So that gives us until the end of January to get the new compiler deployed, move to 64-bit builders, or whatever solution(s) we're going to use, or about 7 weeks, minus the Christmas and New Year holiday season.
> We can still go down the splitting out of big libxul chunks path and when we feel that's ready based on try results, we can turn PGO on again if need be.
> I'll make this the main discussion topic for the engineering meeting tomorrow if people agree.
PGO is a large performance win. TP5 goes from 400 to 330, a speedup of 1.2x.
> [PGO is] also non-deterministic, which scares me a lot.
Are you sure non-pgo is deterministic? :) Not that you shouldn't be
scared by the extra non-determinism in PGO.
> If we can determine where PGO is helping us, maybe move just those pieces into a distinct library where we can
> do PGO.
This isn't a bad idea, but we need to be careful. "Where PGO is
helping us" doesn't mean "code we can compile without PGO without
causing a regression on our performance tests." Our performance tests
are hardly comprehensive.
On Mon, Dec 12, 2011 at 10:47 AM, Jean-Paul Rosevear <j...@mozilla.com> wrote:
> Whether or not its the right thing to do long term, turning it off short term should let us quickly re-open the tree, correct? We can still go down the splitting out of big libxul chunks path and when we feel that's ready based on try results, we can turn PGO on again if need be.
> I'll make this the main discussion topic for the engineering meeting tomorrow if people agree.
> -JP
> ----- Original Message -----
> From: "Chris AtLee" <cat...@mozilla.com>
> To: dev-platf...@lists.mozilla.org
> Sent: Monday, December 12, 2011 10:36:11 AM
> Subject: Re: Gecko Is Too Big (Or, Why the Tree Is Closed)
> On 11/12/11 09:27 PM, Kyle Huey wrote:
>> At the end of last week our Windows PGO builds started failing on
>> mozilla-inbound (https://bugzilla.mozilla.org/show_bug.cgi?id=709193).
>> After some investigation we determined that the problem seems to be that
>> the linker is running out of virtual address space during the optimization
>> phase.
>> This is not the first time we've run into this problem (e.g.
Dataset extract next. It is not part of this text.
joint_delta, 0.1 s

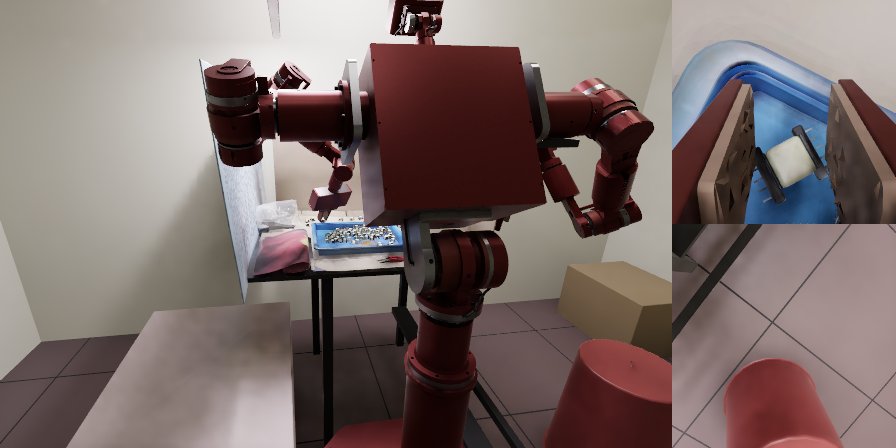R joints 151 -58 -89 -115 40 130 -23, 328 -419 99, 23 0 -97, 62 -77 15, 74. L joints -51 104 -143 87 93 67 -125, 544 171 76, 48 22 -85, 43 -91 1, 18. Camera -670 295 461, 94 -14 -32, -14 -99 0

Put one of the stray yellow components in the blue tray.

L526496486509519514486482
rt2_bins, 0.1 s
Bug 543034).
>> A couple years ago we hit the 2 GB virtual address space limit. The build
>> machines were changed to use /3GB and that additional GB of address space
>> bought us some time. This time unfortunately the options aren't as easy as
>> flipping a switch.
>> As a temporary measure, we've turned off or ripped out a few new pieces of
>> code (Graphite, SPDY, libreg) which has brought us back down under the
>> limit for the moment. We don't really know how much breathing space we
>> have (but it's probably pretty small).
>> Our three options at this point:
>> 1) Make libxul smaller - Either by removing code entirely or by splitting
>> things into separate shared libraries.
>> 2) Move to MSVC 2010 - We know that changesets that reliably failed to link
>> on MSVC 2005 linked successfully with MSVC 2010. What we don't know is how
>> much this helps (I expect the answer is somewhere between a lot and a
>> little). We can't really do this for (at the bare minimum) a couple more
>> weeks anyways due to product considerations about what OSs we support.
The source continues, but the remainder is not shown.